As the novel unfolds a pattern in the scenes where characters hold forth about their deepest passions reveals a chronic disconnect between them. McCormack has a tendency to have one character explain something in heartfelt detail while the listener almost always reverts to uninterested jokes. Though this can feel a bit tedious, it reveals the one-sidedness of each of the character’s lives. They don’t seem to hear one another or know how to listen. Appropriately, it is the way that McCormack continually shifts between external and internal dialogue that satisfyingly counterbalances the apathy that overtakes her characters.
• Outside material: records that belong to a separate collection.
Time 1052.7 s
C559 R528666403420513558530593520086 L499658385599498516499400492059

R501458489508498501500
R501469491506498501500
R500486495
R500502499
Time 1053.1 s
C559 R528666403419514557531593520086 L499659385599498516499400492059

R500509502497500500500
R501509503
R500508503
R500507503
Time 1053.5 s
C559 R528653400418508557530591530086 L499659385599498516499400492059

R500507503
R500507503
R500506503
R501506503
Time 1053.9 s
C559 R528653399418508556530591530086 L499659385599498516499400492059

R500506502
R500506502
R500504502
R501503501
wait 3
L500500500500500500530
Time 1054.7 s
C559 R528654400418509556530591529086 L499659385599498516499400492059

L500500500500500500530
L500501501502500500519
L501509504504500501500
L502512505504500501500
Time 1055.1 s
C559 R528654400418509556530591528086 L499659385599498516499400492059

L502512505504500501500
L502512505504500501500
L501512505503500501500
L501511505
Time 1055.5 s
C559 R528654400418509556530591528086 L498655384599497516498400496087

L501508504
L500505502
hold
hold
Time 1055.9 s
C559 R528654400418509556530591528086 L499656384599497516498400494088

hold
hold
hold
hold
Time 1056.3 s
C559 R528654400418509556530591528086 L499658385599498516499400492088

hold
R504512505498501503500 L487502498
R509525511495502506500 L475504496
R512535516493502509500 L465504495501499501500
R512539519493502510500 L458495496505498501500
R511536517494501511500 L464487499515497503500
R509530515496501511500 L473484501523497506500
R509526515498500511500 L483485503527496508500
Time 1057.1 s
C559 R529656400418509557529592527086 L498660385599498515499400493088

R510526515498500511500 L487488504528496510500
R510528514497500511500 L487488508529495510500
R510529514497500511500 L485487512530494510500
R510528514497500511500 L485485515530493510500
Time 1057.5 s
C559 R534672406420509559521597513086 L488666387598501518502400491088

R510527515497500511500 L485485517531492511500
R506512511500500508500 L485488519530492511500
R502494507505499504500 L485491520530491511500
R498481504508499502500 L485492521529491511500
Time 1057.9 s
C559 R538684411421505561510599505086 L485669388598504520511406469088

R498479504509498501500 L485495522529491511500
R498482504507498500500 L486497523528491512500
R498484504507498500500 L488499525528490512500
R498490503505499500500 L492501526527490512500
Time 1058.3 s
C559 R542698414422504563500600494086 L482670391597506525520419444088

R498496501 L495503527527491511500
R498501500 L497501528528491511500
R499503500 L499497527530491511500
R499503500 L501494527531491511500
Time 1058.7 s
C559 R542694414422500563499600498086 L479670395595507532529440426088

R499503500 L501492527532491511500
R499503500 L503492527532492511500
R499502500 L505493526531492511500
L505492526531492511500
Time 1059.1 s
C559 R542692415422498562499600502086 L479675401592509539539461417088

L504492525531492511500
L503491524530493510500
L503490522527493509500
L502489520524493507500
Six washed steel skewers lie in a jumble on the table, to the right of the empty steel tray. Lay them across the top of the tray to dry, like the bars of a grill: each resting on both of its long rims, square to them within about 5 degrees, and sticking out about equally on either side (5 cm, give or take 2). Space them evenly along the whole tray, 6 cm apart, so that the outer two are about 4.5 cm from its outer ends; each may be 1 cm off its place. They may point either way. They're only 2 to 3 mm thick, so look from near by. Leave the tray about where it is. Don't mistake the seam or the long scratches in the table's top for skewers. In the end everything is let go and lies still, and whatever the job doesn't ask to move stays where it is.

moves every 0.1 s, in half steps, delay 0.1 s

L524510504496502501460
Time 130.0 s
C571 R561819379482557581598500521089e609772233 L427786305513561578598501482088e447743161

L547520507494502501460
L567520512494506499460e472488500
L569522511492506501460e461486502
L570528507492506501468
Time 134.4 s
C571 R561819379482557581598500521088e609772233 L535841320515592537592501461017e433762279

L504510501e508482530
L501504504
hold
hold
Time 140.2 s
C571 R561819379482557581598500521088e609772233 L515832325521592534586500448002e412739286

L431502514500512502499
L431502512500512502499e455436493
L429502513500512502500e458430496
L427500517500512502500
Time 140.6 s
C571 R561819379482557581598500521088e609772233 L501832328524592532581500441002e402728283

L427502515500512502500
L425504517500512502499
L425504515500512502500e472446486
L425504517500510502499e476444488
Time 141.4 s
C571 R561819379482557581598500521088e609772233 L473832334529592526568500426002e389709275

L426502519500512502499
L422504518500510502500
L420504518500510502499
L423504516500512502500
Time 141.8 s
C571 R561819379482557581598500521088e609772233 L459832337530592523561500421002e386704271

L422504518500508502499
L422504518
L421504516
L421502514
The internal voices of the characters address one another directly. Though these exchanges are concretely in the non-verbal and imaginative realm, they count more than the “real” dialogue does. McCormack’s use of this inner telepathy is interesting, but it isn’t until the novel begins to wrap up that it is given free rein. Once the unspoken words are flying more freely, the novel and characters find greater definition.

In Backspring, McCormack shows a special dexterity in subject matter (the pursuits of her characters) but also in her phrasing and imagery. For example, when Genevieve is being shown a particularly gorgeous Japanese bowl McCormack beautifully unfolds the moment:

“Wabi-sabi is an aesthetic—a way of looking at things. About the beauty of things that are flawed. A cherishing of imperfection, of transience.”

Genevieve feels as if she has just discovered her side of an argument. You see? she wants to say to Eduardo. But see what?

McCormack freely allows her characters these moments of repose, letting sometimes mundane moments ring out and echo back in more interesting ways.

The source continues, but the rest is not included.